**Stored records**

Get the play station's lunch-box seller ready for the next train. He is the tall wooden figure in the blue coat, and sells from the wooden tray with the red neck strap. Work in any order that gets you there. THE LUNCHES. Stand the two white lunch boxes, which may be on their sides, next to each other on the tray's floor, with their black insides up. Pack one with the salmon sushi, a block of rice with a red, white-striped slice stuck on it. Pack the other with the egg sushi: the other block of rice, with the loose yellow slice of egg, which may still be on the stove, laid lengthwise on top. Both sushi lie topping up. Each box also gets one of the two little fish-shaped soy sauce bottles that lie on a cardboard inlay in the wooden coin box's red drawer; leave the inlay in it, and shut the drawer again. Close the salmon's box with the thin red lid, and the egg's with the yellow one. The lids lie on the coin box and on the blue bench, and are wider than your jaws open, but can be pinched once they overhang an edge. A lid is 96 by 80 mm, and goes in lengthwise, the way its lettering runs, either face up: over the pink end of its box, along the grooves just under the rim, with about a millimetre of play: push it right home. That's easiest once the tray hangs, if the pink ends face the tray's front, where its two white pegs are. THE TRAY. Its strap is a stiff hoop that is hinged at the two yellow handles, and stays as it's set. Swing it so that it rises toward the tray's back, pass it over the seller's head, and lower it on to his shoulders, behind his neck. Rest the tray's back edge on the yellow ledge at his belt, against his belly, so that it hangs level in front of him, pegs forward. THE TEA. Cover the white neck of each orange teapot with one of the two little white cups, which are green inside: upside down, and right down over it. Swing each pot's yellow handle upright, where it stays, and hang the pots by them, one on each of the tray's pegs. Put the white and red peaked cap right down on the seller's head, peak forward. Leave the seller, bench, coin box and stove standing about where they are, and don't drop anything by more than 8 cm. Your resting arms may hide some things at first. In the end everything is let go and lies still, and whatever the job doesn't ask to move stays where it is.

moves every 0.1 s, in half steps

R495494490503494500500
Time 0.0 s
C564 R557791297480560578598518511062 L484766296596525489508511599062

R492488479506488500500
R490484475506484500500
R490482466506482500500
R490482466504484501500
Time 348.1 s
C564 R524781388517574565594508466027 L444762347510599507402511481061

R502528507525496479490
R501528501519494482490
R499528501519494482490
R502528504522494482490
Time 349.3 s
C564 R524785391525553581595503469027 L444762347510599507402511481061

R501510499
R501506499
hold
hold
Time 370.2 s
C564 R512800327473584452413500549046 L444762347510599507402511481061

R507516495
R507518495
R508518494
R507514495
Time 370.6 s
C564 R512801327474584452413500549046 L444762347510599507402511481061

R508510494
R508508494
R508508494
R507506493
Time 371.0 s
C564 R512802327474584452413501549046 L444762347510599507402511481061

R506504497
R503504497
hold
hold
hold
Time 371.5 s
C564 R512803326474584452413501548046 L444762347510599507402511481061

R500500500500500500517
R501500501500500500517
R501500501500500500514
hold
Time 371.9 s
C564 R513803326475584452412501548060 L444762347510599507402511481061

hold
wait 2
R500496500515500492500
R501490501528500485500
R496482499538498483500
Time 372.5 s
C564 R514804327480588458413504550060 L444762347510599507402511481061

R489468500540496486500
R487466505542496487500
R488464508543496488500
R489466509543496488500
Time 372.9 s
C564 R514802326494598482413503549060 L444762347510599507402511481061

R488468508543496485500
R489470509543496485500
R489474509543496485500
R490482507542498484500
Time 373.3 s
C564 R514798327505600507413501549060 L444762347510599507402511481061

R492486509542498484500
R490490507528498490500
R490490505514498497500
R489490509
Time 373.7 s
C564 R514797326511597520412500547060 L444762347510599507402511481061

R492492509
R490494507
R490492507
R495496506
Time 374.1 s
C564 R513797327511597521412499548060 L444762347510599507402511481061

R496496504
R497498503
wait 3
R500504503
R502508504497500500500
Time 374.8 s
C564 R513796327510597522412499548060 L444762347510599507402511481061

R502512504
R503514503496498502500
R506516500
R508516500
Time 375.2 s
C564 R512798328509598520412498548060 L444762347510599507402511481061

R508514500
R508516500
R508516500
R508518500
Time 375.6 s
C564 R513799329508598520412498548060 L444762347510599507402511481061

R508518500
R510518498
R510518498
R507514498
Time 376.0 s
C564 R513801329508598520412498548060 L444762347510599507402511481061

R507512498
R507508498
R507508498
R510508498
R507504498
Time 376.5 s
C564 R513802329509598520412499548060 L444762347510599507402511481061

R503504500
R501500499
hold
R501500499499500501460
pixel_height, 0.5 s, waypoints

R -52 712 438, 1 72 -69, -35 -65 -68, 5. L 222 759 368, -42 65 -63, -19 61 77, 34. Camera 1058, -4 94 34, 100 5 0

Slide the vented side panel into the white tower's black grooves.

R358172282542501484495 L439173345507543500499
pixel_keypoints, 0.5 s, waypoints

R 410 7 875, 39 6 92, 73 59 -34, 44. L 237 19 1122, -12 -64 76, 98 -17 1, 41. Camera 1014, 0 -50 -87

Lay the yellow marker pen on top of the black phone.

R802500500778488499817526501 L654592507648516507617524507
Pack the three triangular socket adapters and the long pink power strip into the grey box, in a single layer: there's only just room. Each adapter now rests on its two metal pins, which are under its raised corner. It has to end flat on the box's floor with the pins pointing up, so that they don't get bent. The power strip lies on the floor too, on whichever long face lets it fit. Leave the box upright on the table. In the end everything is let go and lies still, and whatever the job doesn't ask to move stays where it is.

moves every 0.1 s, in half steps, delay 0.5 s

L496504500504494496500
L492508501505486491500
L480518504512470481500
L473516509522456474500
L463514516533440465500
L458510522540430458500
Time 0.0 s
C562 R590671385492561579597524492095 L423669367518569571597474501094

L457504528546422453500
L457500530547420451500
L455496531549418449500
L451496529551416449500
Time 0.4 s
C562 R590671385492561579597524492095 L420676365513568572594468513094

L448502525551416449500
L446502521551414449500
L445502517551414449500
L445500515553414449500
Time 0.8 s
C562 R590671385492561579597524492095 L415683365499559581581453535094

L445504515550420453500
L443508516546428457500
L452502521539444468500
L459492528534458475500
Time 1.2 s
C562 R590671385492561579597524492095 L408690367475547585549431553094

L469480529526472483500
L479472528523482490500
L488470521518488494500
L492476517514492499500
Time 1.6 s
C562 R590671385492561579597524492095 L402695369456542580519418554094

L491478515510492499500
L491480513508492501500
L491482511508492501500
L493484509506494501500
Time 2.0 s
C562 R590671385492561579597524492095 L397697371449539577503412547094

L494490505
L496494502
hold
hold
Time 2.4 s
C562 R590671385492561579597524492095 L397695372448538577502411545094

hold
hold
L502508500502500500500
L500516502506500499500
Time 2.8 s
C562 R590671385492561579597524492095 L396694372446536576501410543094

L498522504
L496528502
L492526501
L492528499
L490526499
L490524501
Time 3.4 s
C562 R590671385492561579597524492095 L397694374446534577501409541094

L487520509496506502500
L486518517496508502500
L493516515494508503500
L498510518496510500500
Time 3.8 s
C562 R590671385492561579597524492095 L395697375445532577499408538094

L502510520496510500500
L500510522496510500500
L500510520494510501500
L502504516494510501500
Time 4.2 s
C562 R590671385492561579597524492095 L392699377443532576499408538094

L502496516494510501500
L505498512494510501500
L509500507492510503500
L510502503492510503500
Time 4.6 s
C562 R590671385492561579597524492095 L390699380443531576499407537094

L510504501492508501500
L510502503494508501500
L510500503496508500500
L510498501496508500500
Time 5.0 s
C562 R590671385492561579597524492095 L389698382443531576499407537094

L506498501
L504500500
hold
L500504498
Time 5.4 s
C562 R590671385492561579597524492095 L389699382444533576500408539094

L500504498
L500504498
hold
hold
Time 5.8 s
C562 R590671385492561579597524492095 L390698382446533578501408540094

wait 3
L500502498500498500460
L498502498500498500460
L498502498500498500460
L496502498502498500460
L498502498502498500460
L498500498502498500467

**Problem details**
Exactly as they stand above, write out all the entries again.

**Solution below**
Get the play station's lunch-box seller ready for the next train. He is the tall wooden figure in the blue coat, and sells from the wooden tray with the red neck strap. Work in any order that gets you there. THE LUNCHES. Stand the two white lunch boxes, which may be on their sides, next to each other on the tray's floor, with their black insides up. Pack one with the salmon sushi, a block of rice with a red, white-striped slice stuck on it. Pack the other with the egg sushi: the other block of rice, with the loose yellow slice of egg, which may still be on the stove, laid lengthwise on top. Both sushi lie topping up. Each box also gets one of the two little fish-shaped soy sauce bottles that lie on a cardboard inlay in the wooden coin box's red drawer; leave the inlay in it, and shut the drawer again. Close the salmon's box with the thin red lid, and the egg's with the yellow one. The lids lie on the coin box and on the blue bench, and are wider than your jaws open, but can be pinched once they overhang an edge. A lid is 96 by 80 mm, and goes in lengthwise, the way its lettering runs, either face up: over the pink end of its box, along the grooves just under the rim, with about a millimetre of play: push it right home. That's easiest once the tray hangs, if the pink ends face the tray's front, where its two white pegs are. THE TRAY. Its strap is a stiff hoop that is hinged at the two yellow handles, and stays as it's set. Swing it so that it rises toward the tray's back, pass it over the seller's head, and lower it on to his shoulders, behind his neck. Rest the tray's back edge on the yellow ledge at his belt, against his belly, so that it hangs level in front of him, pegs forward. THE TEA. Cover the white neck of each orange teapot with one of the two little white cups, which are green inside: upside down, and right down over it. Swing each pot's yellow handle upright, where it stays, and hang the pots by them, one on each of the tray's pegs. Put the white and red peaked cap right down on the seller's head, peak forward. Leave the seller, bench, coin box and stove standing about where they are, and don't drop anything by more than 8 cm. Your resting arms may hide some things at first. In the end everything is let go and lies still, and whatever the job doesn't ask to move stays where it is.

moves every 0.1 s, in half steps

R495494490503494500500
Time 0.0 s
C564 R557791297480560578598518511062 L484766296596525489508511599062

R492488479506488500500
R490484475506484500500
R490482466506482500500
R490482466504484501500
Time 348.1 s
C564 R524781388517574565594508466027 L444762347510599507402511481061

R502528507525496479490
R501528501519494482490
R499528501519494482490
R502528504522494482490
Time 349.3 s
C564 R524785391525553581595503469027 L444762347510599507402511481061

R501510499
R501506499
hold
hold
Time 370.2 s
C564 R512800327473584452413500549046 L444762347510599507402511481061

R507516495
R507518495
R508518494
R507514495
Time 370.6 s
C564 R512801327474584452413500549046 L444762347510599507402511481061

R508510494
R508508494
R508508494
R507506493
Time 371.0 s
C564 R512802327474584452413501549046 L444762347510599507402511481061

R506504497
R503504497
hold
hold
hold
Time 371.5 s
C564 R512803326474584452413501548046 L444762347510599507402511481061

R500500500500500500517
R501500501500500500517
R501500501500500500514
hold
Time 371.9 s
C564 R513803326475584452412501548060 L444762347510599507402511481061

hold
wait 2
R500496500515500492500
R501490501528500485500
R496482499538498483500
Time 372.5 s
C564 R514804327480588458413504550060 L444762347510599507402511481061

R489468500540496486500
R487466505542496487500
R488464508543496488500
R489466509543496488500
Time 372.9 s
C564 R514802326494598482413503549060 L444762347510599507402511481061

R488468508543496485500
R489470509543496485500
R489474509543496485500
R490482507542498484500
Time 373.3 s
C564 R514798327505600507413501549060 L444762347510599507402511481061

R492486509542498484500
R490490507528498490500
R490490505514498497500
R489490509
Time 373.7 s
C564 R514797326511597520412500547060 L444762347510599507402511481061

R492492509
R490494507
R490492507
R495496506
Time 374.1 s
C564 R513797327511597521412499548060 L444762347510599507402511481061

R496496504
R497498503
wait 3
R500504503
R502508504497500500500
Time 374.8 s
C564 R513796327510597522412499548060 L444762347510599507402511481061

R502512504
R503514503496498502500
R506516500
R508516500
Time 375.2 s
C564 R512798328509598520412498548060 L444762347510599507402511481061

R508514500
R508516500
R508516500
R508518500
Time 375.6 s
C564 R513799329508598520412498548060 L444762347510599507402511481061

R508518500
R510518498
R510518498
R507514498
Time 376.0 s
C564 R513801329508598520412498548060 L444762347510599507402511481061

R507512498
R507508498
R507508498
R510508498
R507504498
Time 376.5 s
C564 R513802329509598520412499548060 L444762347510599507402511481061

R503504500
R501500499
hold
R501500499499500501460
pixel_height, 0.5 s, waypoints

R -52 712 438, 1 72 -69, -35 -65 -68, 5. L 222 759 368, -42 65 -63, -19 61 77, 34. Camera 1058, -4 94 34, 100 5 0

Slide the vented side panel into the white tower's black grooves.

R358172282542501484495 L439173345507543500499
pixel_keypoints, 0.5 s, waypoints

R 410 7 875, 39 6 92, 73 59 -34, 44. L 237 19 1122, -12 -64 76, 98 -17 1, 41. Camera 1014, 0 -50 -87

Lay the yellow marker pen on top of the black phone.

R802500500778488499817526501 L654592507648516507617524507
Pack the three triangular socket adapters and the long pink power strip into the grey box, in a single layer: there's only just room. Each adapter now rests on its two metal pins, which are under its raised corner. It has to end flat on the box's floor with the pins pointing up, so that they don't get bent. The power strip lies on the floor too, on whichever long face lets it fit. Leave the box upright on the table. In the end everything is let go and lies still, and whatever the job doesn't ask to move stays where it is.

moves every 0.1 s, in half steps, delay 0.5 s

L496504500504494496500
L492508501505486491500
L480518504512470481500
L473516509522456474500
L463514516533440465500
L458510522540430458500
Time 0.0 s
C562 R590671385492561579597524492095 L423669367518569571597474501094

L457504528546422453500
L457500530547420451500
L455496531549418449500
L451496529551416449500
Time 0.4 s
C562 R590671385492561579597524492095 L420676365513568572594468513094

L448502525551416449500
L446502521551414449500
L445502517551414449500
L445500515553414449500
Time 0.8 s
C562 R590671385492561579597524492095 L415683365499559581581453535094

L445504515550420453500
L443508516546428457500
L452502521539444468500
L459492528534458475500
Time 1.2 s
C562 R590671385492561579597524492095 L408690367475547585549431553094

L469480529526472483500
L479472528523482490500
L488470521518488494500
L492476517514492499500
Time 1.6 s
C562 R590671385492561579597524492095 L402695369456542580519418554094

L491478515510492499500
L491480513508492501500
L491482511508492501500
L493484509506494501500
Time 2.0 s
C562 R590671385492561579597524492095 L397697371449539577503412547094

L494490505
L496494502
hold
hold
Time 2.4 s
C562 R590671385492561579597524492095 L397695372448538577502411545094

hold
hold
L502508500502500500500
L500516502506500499500
Time 2.8 s
C562 R590671385492561579597524492095 L396694372446536576501410543094

L498522504
L496528502
L492526501
L492528499
L490526499
L490524501
Time 3.4 s
C562 R590671385492561579597524492095 L397694374446534577501409541094

L487520509496506502500
L486518517496508502500
L493516515494508503500
L498510518496510500500
Time 3.8 s
C562 R590671385492561579597524492095 L395697375445532577499408538094

L502510520496510500500
L500510522496510500500
L500510520494510501500
L502504516494510501500
Time 4.2 s
C562 R590671385492561579597524492095 L392699377443532576499408538094

L502496516494510501500
L505498512494510501500
L509500507492510503500
L510502503492510503500
Time 4.6 s
C562 R590671385492561579597524492095 L390699380443531576499407537094

L510504501492508501500
L510502503494508501500
L510500503496508500500
L510498501496508500500
Time 5.0 s
C562 R590671385492561579597524492095 L389698382443531576499407537094

L506498501
L504500500
hold
L500504498
Time 5.4 s
C562 R590671385492561579597524492095 L389699382444533576500408539094

L500504498
L500504498
hold
hold
Time 5.8 s
C562 R590671385492561579597524492095 L390698382446533578501408540094

wait 3
L500502498500498500460
L498502498500498500460
L498502498500498500460
L496502498502498500460
L498502498502498500460
L498500498502498500467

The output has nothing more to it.